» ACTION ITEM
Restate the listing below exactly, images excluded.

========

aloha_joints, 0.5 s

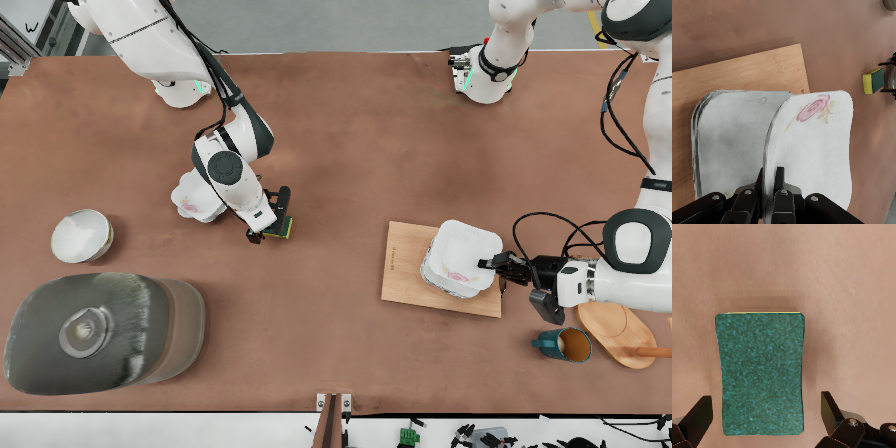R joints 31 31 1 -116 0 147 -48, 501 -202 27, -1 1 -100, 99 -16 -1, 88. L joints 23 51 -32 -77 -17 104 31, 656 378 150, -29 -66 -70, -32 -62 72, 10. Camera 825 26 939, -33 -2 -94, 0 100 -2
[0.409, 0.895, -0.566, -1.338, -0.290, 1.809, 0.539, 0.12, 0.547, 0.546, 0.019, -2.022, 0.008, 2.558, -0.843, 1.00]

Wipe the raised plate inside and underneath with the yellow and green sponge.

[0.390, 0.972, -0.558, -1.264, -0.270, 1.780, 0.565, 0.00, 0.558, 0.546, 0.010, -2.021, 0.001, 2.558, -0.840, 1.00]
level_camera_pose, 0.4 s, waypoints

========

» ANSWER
aloha_joints, 0.5 s

R joints 31 31 1 -116 0 147 -48, 501 -202 27, -1 1 -100, 99 -16 -1, 88. L joints 23 51 -32 -77 -17 104 31, 656 378 150, -29 -66 -70, -32 -62 72, 10. Camera 825 26 939, -33 -2 -94, 0 100 -2
[0.409, 0.895, -0.566, -1.338, -0.290, 1.809, 0.539, 0.12, 0.547, 0.546, 0.019, -2.022, 0.008, 2.558, -0.843, 1.00]

Wipe the raised plate inside and underneath with the yellow and green sponge.

[0.390, 0.972, -0.558, -1.264, -0.270, 1.780, 0.565, 0.00, 0.558, 0.546, 0.010, -2.021, 0.001, 2.558, -0.840, 1.00]
level_camera_pose, 0.4 s, waypoints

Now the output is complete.